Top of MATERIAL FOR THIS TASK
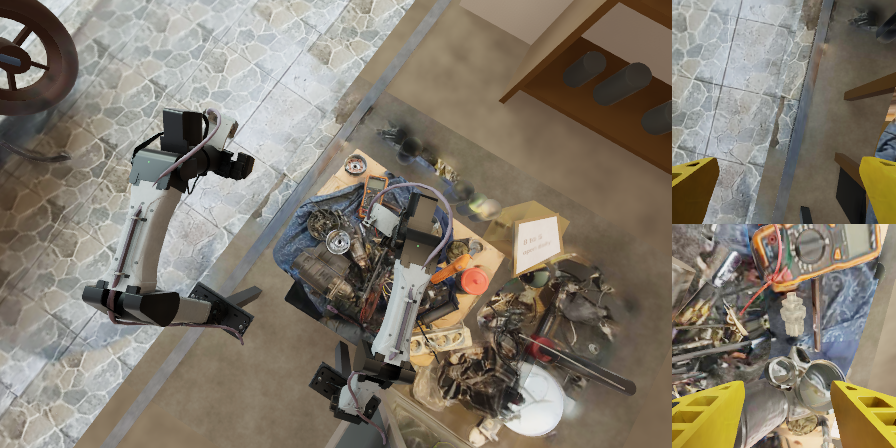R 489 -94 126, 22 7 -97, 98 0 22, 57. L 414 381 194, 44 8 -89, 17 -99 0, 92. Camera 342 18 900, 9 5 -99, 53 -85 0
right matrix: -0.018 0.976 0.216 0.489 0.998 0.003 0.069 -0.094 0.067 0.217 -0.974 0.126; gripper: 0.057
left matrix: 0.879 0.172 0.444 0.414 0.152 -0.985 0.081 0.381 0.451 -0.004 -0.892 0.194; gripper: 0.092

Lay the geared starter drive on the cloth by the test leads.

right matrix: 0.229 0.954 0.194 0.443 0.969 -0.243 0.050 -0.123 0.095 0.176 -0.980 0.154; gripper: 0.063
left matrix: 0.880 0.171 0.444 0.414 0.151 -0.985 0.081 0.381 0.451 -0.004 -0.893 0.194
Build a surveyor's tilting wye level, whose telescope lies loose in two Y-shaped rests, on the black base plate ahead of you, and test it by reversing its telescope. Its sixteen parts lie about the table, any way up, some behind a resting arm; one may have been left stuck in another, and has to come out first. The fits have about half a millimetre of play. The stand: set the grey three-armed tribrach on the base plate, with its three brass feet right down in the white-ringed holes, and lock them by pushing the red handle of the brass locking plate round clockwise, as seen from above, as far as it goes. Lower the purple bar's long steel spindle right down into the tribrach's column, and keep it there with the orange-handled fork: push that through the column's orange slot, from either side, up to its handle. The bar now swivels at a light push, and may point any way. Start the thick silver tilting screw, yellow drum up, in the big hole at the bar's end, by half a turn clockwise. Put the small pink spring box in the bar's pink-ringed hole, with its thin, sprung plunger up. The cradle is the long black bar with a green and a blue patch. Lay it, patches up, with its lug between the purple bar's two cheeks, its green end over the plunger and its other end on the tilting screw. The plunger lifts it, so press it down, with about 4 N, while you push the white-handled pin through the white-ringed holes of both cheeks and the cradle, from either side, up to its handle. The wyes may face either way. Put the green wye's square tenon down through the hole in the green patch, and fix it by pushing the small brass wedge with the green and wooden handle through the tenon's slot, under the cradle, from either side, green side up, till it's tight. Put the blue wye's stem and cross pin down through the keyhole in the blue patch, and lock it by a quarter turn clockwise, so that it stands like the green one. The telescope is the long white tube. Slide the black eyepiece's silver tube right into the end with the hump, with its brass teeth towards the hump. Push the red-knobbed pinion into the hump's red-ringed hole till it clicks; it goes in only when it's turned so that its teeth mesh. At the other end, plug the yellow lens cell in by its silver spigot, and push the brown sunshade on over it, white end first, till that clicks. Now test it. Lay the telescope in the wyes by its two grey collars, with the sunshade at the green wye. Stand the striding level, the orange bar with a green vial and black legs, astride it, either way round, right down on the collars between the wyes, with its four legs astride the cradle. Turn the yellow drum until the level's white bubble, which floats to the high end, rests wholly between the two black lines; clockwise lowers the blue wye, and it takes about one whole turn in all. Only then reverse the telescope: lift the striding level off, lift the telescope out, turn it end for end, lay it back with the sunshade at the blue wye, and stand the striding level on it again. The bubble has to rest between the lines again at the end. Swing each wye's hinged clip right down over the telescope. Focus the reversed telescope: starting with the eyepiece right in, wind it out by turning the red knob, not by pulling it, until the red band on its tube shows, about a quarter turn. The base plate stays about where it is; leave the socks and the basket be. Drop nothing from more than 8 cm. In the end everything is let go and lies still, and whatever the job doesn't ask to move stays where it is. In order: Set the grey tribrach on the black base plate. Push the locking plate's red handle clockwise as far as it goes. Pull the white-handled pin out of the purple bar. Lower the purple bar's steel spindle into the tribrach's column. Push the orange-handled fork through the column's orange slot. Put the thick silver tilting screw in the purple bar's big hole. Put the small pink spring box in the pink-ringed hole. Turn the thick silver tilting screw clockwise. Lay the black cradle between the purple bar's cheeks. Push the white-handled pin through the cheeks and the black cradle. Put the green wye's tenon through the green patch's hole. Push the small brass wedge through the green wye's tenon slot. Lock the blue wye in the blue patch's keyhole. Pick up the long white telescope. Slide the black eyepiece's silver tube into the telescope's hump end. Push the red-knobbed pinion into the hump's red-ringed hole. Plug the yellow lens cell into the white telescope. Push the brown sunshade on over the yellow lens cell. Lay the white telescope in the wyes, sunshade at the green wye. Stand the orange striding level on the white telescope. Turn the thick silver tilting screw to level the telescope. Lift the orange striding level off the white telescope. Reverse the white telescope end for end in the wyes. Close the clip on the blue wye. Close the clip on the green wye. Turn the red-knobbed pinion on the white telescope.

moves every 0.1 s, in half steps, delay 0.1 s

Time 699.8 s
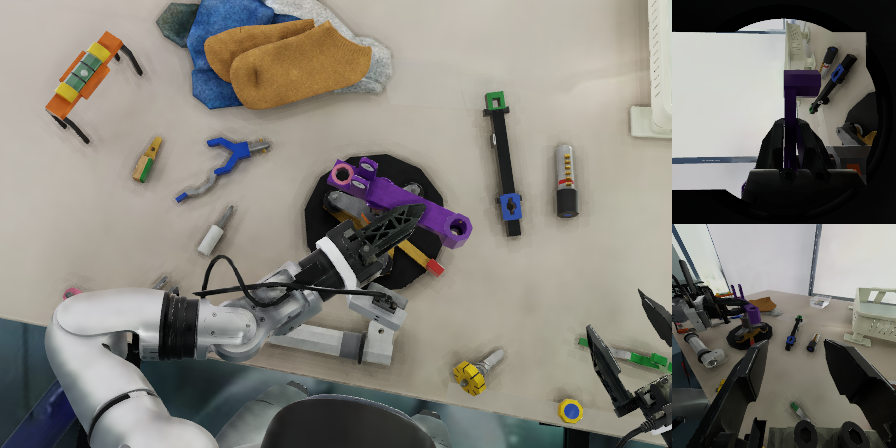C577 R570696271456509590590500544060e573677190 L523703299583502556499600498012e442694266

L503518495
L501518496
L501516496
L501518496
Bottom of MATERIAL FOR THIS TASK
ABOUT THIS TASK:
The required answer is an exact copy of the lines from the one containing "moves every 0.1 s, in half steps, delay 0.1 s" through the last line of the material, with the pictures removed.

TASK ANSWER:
moves every 0.1 s, in half steps, delay 0.1 s

Time 699.8 s
C577 R570696271456509590590500544060e573677190 L523703299583502556499600498012e442694266

L503518495
L501518496
L501516496
L501518496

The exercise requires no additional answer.